Dish AI is a minimal Flask app that can be used to generate random lunch reviews. Since there's not a lot of training data on catering reviews available, I decided to add a preprocessing step as a quick and efficient workaround.
Using the public Yelp review dataset, I trained a number of topic models and manually divided the output topics into groups of suitable and unsuitable words. For example, all topics containing only foods items (e.g. pasta, rice) would be considered useful, whereas topics around the restaurant interior (e.g. decor, atmosphere) are not useful to describe catered lunches.
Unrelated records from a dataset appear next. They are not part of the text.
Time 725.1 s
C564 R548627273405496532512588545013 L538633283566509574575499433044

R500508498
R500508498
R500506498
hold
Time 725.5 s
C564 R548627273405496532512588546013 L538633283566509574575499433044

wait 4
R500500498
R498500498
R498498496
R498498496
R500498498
After splitting each review into individual sentences, I used the word lists and a number of additional features to create a new corpus of mostly suitable review sentences. Finally, I built a Markov chain generator to generate new reviews based on the preprocessed training data.
I configured our Slack #food
channel to post a new lunch review at noon every working day. Here it is in action:
Look how cute! And people think AI is scary. Here's the ATX special, posted on taco Tuesday:
git clone https://github.com/melanietosik/dish_ai
virtualenv -p python3 env
source env/bin/activate
pip install -r requirements
APP_DEBUG=true python run.py filtered_sentences.pickle
Once it's up and running, go to http://0.0.0.0:5005/generate
in your browser to generate a new review.
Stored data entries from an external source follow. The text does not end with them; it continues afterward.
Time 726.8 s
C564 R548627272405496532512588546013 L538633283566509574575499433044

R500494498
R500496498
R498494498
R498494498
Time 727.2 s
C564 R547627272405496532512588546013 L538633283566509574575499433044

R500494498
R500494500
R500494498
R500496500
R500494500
All the utility scripts for preprocessing the data and creating the Markov model are included in the /utils
folder. Usage information is included in each file. Below is the order in which to run each file.
preprocess_reviews.py
topic_model.py
prepare_markov_input.py
markov_model.py
iterate_markov_input.py
I used spaCy to parse the reviews. To use any of the NLP features, i.e. sentence segmentation and lemmatization, you need to download the language model for English.
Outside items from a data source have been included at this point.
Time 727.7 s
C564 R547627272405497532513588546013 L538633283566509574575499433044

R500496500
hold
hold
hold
python -m spacy download en
The output topics for various LDA models are included in the /topic_models
folder. The different values in the file names correspond to the number of clusters specified during training, i.e. all_lda_500.txt
is the output of a model with 500 topics.
The word lists I used to filter the reviews sentences are included in the /word_lists
folder. They might spare you any manual labeling!